Thread: File descriptors in exec'd subprocesses

File descriptors in exec'd subprocesses

From
Thomas Munro
Date:
While investigating code paths that use system() and popen() and
trying to write latch-multiplexing replacements, which I'll write
about separately, leaks of $SUBJECT became obvious.  On a FreeBSD box,
you can see the sockets, pipes and data and WAL files that the
subprocess inherits:

  create table t (x text);
  copy t from program 'procstat -f $$';
  select * from t;

(On Linux, you might try something like 'ls -slap /proc/self/fd'.  Not
sure how to do it on a Mac but note that 'lsof' is no good for this
purpose because the first thing it does is close all descriptors > 2;
maybe 'lsof -p $PPID' inside a shell wrapper so you're analysing the
shell process that sits between postgres and lsof, rather than lsof
itself?)

Since we've started assuming a few other bits of SUSv3 (POSIX 2008)
functionality, the standard that specified O_CLOEXEC, and since in
practice Linux, *BSD, macOS, AIX, Solaris, illumos all have it, I
think we can unconditionally just use it on all files we open.  That
is, if we were to make fallback code, it would be untested, and if we
were to do it with fcntl() always it would be a frequent extra system
call that we don't need to support a computer that doesn't exist.  For
sockets and pipes, much more rarely created, some systems have
non-standard extensions along the same lines, but I guess we should
stick with standards and call fcntl(FD_CLOEXEC) for now.

There is a place in fd.c that already referenced O_CLOEXEC (it wasn't
really using it, just making an assertion that flags don't collide),
with #ifdef around it, but that was only conditional because at the
time of commit 04cad8f7 we had a macOS 10.4 system (released 2005) in
the 'farm which obviously didn't know about POSIX 2008 interfaces.  We
can just remove that #ifdef.  (It's probably OK to remove the test of
O_DSYNC too but I'll think about that another time.)
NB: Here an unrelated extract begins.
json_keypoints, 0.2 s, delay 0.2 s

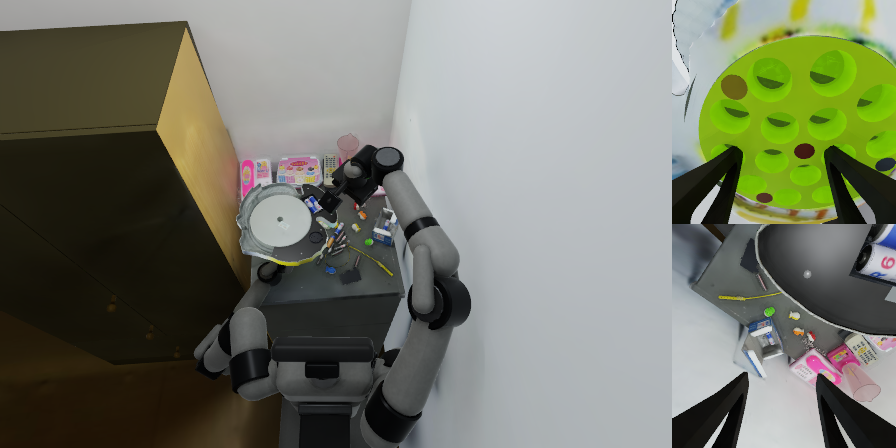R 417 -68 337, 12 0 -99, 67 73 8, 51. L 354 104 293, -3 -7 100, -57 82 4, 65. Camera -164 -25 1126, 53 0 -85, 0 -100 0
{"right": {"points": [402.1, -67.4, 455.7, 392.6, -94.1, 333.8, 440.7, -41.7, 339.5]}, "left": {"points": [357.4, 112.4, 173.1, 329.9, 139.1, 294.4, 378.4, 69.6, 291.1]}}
On Windows, handles, at least as we create them, are not inherited so
the problem doesn't come up AFAICS.  I *think* if we were to use
Windows' own open(), that would be an issue, but we have our own
CreateFile() thing and it doesn't turn on inheritance IIUC.  So I just
gave O_CLOEXEC a zero definition there.  It would be interesting to
know what handles a subprocess sees.  If someone who knows how to
drive Windows could run a subprogram that just does the equivalent of
'sleep 60' they might be able to see that in one of those handle spy
tools, to visually check the above.  (If I'm wrong about that, it
might be possible for a subprocess to interfere with a
ProcSignalBarrier command to close all files, so I'd love to know
about it.)

We were already doing FD_CLOEXEC on the latch self-pipe with comment
"we surely do not want any child processes messing with them", so it's
not like this wasn't a well-known issue before, but I guess it just
never bothered anyone enough to do anything about the more general
problem.

With the attached, the test at the top of this email shows only in,
out, error, and one thing that procstat opened itself.
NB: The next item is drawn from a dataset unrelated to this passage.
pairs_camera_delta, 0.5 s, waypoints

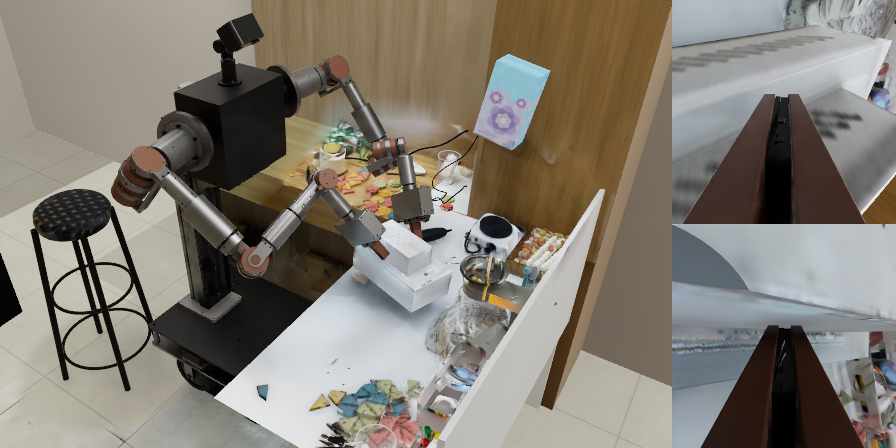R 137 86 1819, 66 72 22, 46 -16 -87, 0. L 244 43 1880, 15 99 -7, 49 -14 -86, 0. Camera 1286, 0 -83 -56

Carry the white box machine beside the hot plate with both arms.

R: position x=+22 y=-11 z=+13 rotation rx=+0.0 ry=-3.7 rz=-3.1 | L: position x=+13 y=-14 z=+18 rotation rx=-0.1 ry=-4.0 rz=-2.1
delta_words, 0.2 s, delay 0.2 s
Are there any more descriptors we need to think about?

Attachment

Re: File descriptors in exec'd subprocesses

From
Thomas Munro
Date:
On Sun, Feb 5, 2023 at 1:00 PM Thomas Munro <thomas.munro@gmail.com> wrote:
> SUSv3 (POSIX 2008)

Oh, oops, 2008 actually corresponds to SUSv4.  Hmm.



Re: File descriptors in exec'd subprocesses

From
Tom Lane
Date:
Thomas Munro <thomas.munro@gmail.com> writes:
> On Sun, Feb 5, 2023 at 1:00 PM Thomas Munro <thomas.munro@gmail.com> wrote:
>> SUSv3 (POSIX 2008)

> Oh, oops, 2008 actually corresponds to SUSv4.  Hmm.
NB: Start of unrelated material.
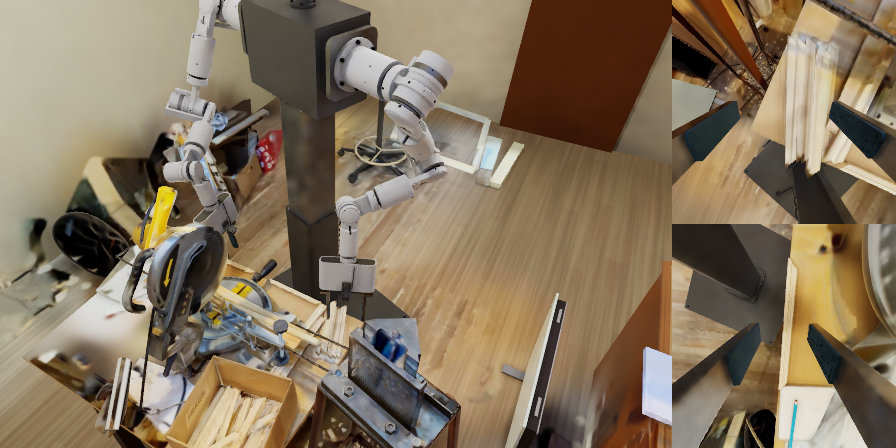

Worst case, if we come across some allegedly-supported platform without
O_CLOEXEC, we #define that to zero.  Said platform is no worse off
than it was before.

            regards, tom lane



Re: File descriptors in exec'd subprocesses

From
Andres Freund
Date:
Hi,

Unsurprisingly I'm in favor of this.

On February 5, 2023 1:00:50 AM GMT+01:00, Thomas Munro <thomas.munro@gmail.com> wrote:
>Are there any more descriptors we need to think about?

Postmaster's listen sockets? Saves a bunch of syscalls, at least. Logging collector pipe write end, in backends?

Greetings,

Andres

--
Sent from my Android device with K-9 Mail. Please excuse my brevity.



Re: File descriptors in exec'd subprocesses

From
Tom Lane
Date:
Andres Freund <andres@anarazel.de> writes:
> On February 5, 2023 1:00:50 AM GMT+01:00, Thomas Munro <thomas.munro@gmail.com> wrote:
>> Are there any more descriptors we need to think about?

> Postmaster's listen sockets?

I wonder whether O_CLOEXEC on that would be inherited by the
client-communication sockets, though.  That's fine ... unless you
are doing EXEC_BACKEND.

            regards, tom lane



Re: File descriptors in exec'd subprocesses

From
Andres Freund
Date:
Hi,

On 2023-02-05 11:06:13 -0500, Tom Lane wrote:
> Andres Freund <andres@anarazel.de> writes:
> > On February 5, 2023 1:00:50 AM GMT+01:00, Thomas Munro <thomas.munro@gmail.com> wrote:
> >> Are there any more descriptors we need to think about?
> 
> > Postmaster's listen sockets?
> 
> I wonder whether O_CLOEXEC on that would be inherited by the
> client-communication sockets, though.

I'd be very suprised if it were.

<hack>

Nope, at least not on linux. Verified by looking at /proc/*/fdinfo/n
after adding SOCK_CLOEXEC to just the socket() call. 'flags' changes
from 02 -> 02000002 for the listen socket, but stays at 04002 for the
client socket. If I add SOCK_CLOEXEC to accept() (well, accept4()), it
does change from 04002 to 02004002.

Greetings,

Andres Freund



Re: File descriptors in exec'd subprocesses

From
Thomas Munro
Date:
On Mon, Feb 6, 2023 at 3:29 AM Andres Freund <andres@anarazel.de> wrote:
> On February 5, 2023 1:00:50 AM GMT+01:00, Thomas Munro <thomas.munro@gmail.com> wrote:
> >Are there any more descriptors we need to think about?
>
> Postmaster's listen sockets? Saves a bunch of syscalls, at least.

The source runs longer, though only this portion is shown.